I got containers to start by removing the second entry for root in /etc/subuid and /etc/subgid

% cat /etc/subgid
coleman:100000:65536
root:1000000:1000000000
root:1001000000:1000000000  # deleted this

% cat /etc/subgid
coleman:100000:65536
root:1000000:1000000000
root:1001000000:1000000000  # and deleted this, too

I was running Zabbly stable, and then naively (instead of looking at logs like I did here after reboot), I upgraded to daily, which I'd been meaning to do anyway.

Is there any chance that this package manipulates /etc/subuid or /etc/subgid?
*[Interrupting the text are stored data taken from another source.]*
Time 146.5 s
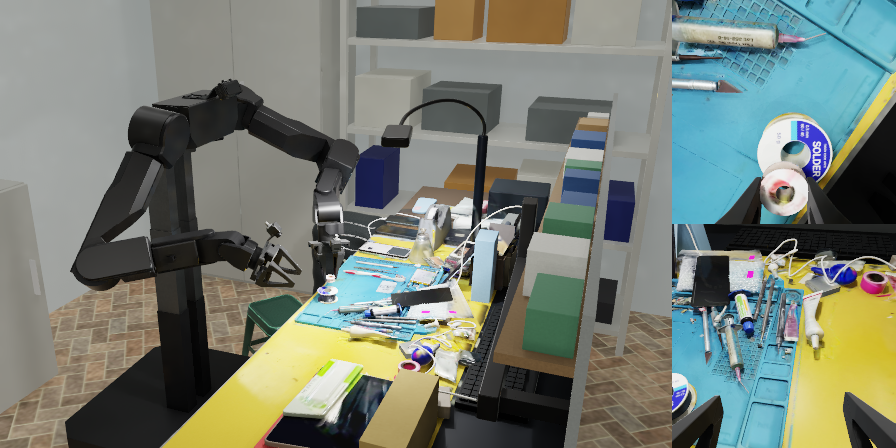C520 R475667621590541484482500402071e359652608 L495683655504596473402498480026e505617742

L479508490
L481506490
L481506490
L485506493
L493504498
The usermod --add-subiuds does look suspicious here. Is there an off-by-one error in the script? https://github.com/zabbly/incus/blob/fb7f1890dc79c3b4448a7bad3dcd489458e59633/debian/incus-base.postinst#L46-L47

Is this multiple-range setup even a valid config?
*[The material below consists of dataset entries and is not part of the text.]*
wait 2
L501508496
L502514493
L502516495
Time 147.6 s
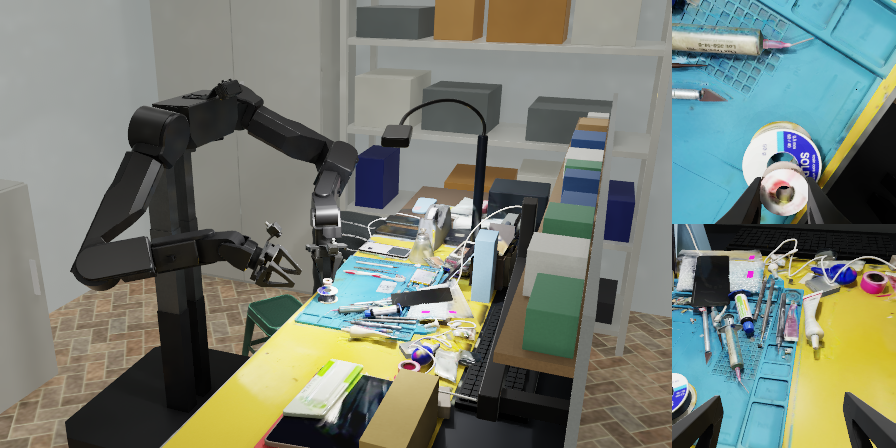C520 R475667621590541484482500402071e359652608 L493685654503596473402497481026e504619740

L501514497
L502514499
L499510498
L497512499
dontlaugh commented 2 months ago

Ahh, check this out. I added 1 to the start of the second range for root, and incus faithfully started a container.

coleman@augustus /home/coleman 
0 % cat /etc/subgid
coleman:100000:65536
root:1000000:1000000000
root:1001000001:1000000000

coleman@augustus /home/coleman 
0 % cat /etc/subuid
coleman:100000:65536
root:1000000:1000000000
root:1001000001:1000000000
stgraber commented 2 months ago
root:1000000:1000000000
root:1001000000:1000000000
lxc able-weasel 20240907224348.346 ERROR    idmap_utils - ../src/lxc/idmap_utils.c:lxc_map_ids:245 - newuidmap failed to write mapping "newuidmap: write to uid_map failed: Invalid argument": newuidmap 5083 0 1000000 1000000000 0 1001000000 1000000000

That's interesting, so here we can see Incus / LXC attempting to set up two maps starting at uid 0. That obviously isn't going to work.

Instead I'd have expected to either have just the first map be picked (old LXD behavior) or the two maps be merged together, leading to 2000000000 uid/gid for that instance.